Moved by Quirrell's pitiable speech, Professors McGonagall and Sprout were both touched.
From the first time he saw Quirrell, Quirrell had been using various strong smells to cover another scent on him.
Initially, it was the smell of garlic, which Dracula found extremely unpleasant, and thus ordered Quirrell to remove it.
Later, Quirrell switched to the stench of troll's socks and toilets. The troll's odor could make a normal person vomit, yet Quirrell could carry such a smell and live normally for an entire day. In this regard, he was indeed a tough guy.
Finally, Quirrell removed the troll smell, leaving only the strong scent of cheap perfume.

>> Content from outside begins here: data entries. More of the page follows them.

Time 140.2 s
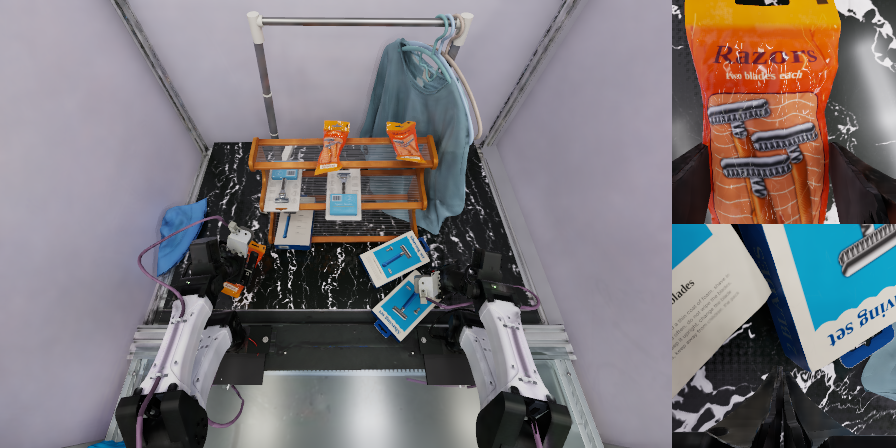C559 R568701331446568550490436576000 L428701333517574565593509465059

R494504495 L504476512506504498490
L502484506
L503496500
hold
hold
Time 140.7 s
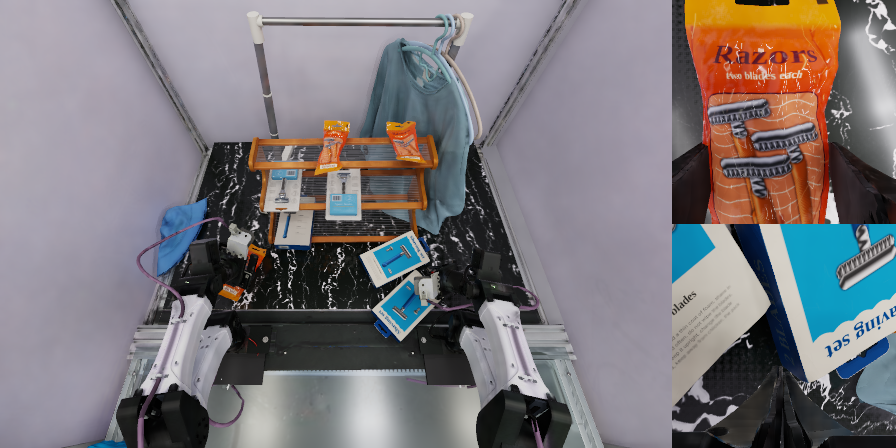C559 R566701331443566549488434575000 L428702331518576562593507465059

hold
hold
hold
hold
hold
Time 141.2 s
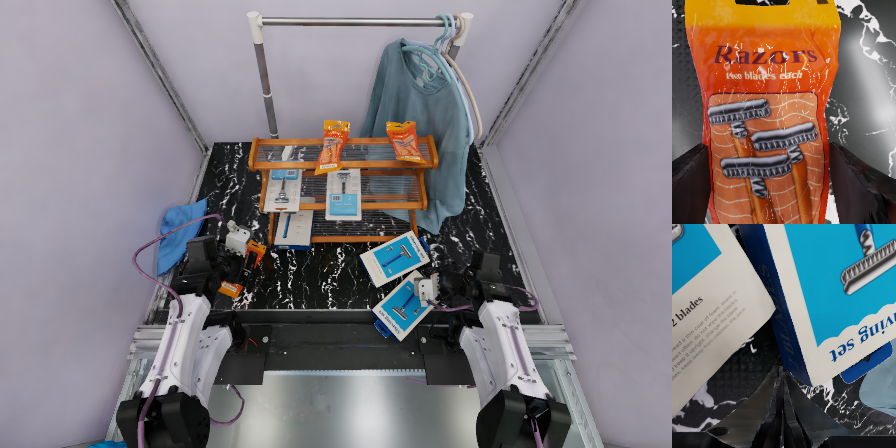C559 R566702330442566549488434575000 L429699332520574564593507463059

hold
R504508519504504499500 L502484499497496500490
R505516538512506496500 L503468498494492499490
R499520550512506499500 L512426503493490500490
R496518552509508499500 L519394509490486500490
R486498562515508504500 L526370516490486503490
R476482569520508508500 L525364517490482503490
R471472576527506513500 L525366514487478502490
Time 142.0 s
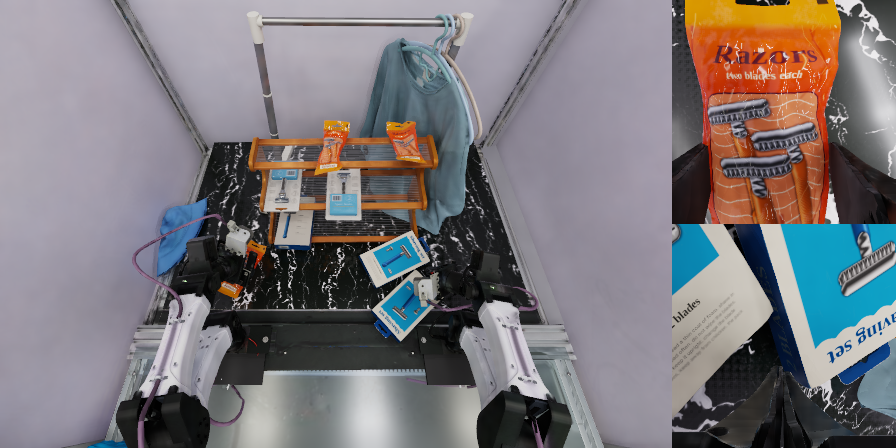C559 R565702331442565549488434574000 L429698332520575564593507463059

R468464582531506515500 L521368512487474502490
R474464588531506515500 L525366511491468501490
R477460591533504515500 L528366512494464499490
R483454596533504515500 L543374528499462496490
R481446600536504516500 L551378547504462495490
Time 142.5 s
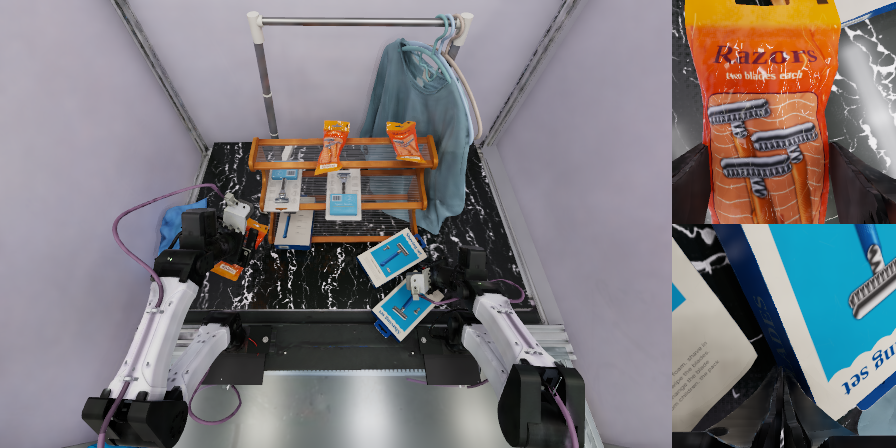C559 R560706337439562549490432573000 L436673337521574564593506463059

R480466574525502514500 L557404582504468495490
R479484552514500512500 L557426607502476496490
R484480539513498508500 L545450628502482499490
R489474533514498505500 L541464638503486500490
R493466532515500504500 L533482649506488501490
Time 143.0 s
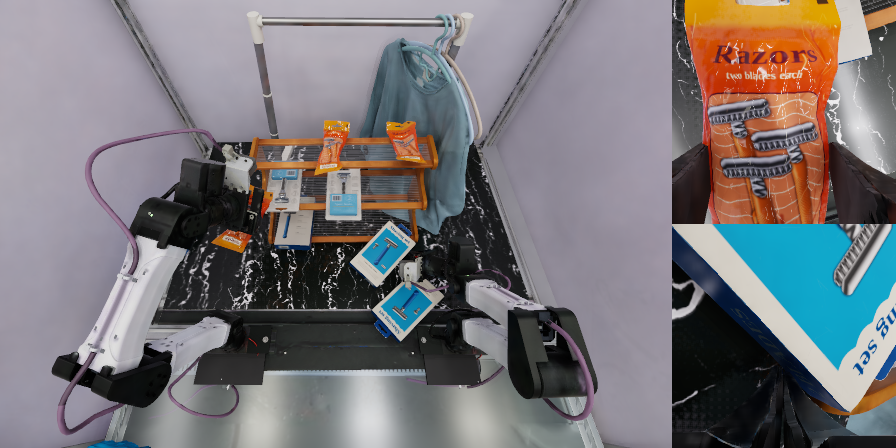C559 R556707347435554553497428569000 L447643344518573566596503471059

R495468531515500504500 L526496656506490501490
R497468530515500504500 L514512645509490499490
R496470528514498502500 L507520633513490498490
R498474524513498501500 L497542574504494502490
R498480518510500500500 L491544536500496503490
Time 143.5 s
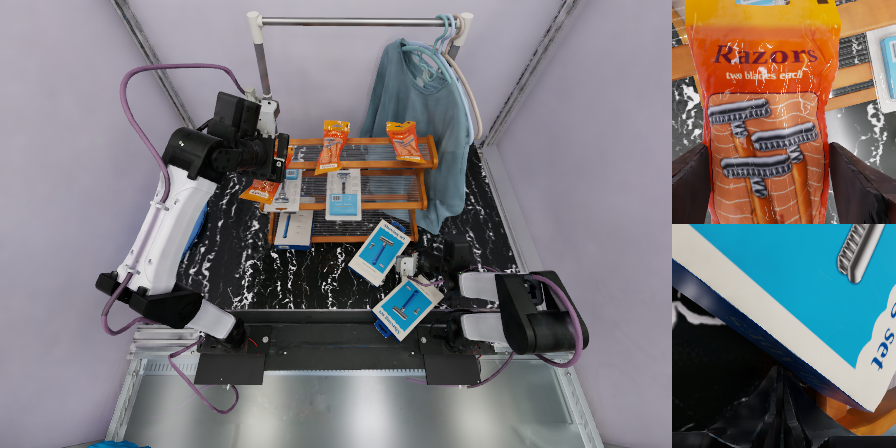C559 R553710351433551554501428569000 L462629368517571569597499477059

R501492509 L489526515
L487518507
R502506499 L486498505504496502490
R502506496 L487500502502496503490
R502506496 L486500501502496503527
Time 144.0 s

Because the perfume smell seemed somewhat normal, Hogwarts had not prohibited it, so Quirrell was able to get away with it for most of the semester.
As Christmas approached, the professors were overwhelmed with work and no longer paid much attention to the man who sprayed perfume every day.
Dracula continued to think,
It seemed that the perfume smell on Quirrell started to gradually dissipate right before Harry's first Quidditch match.
With this thought, Dracula took out the Hogwarts deed from his pocket and looked at a small room surrounded by deep protective enchantments, invisible to the deed.
That was Quirrell's office.
"Interesting."
Dracula smirked slightly and vanished from his spot.
...
In Quirrell's office, the bald man knelt respectfully, holding a diary and placing it on the desk in front of him.
"I've finally cleared my name, Master!" he trembled and said excitedly, "Master, rest assured, I will definitely help you get the Philosopher's Stone!"
A misty shadow of a black-haired boy appeared above the diary.
He nodded slowly at Quirrell, a dark smile appearing on his face.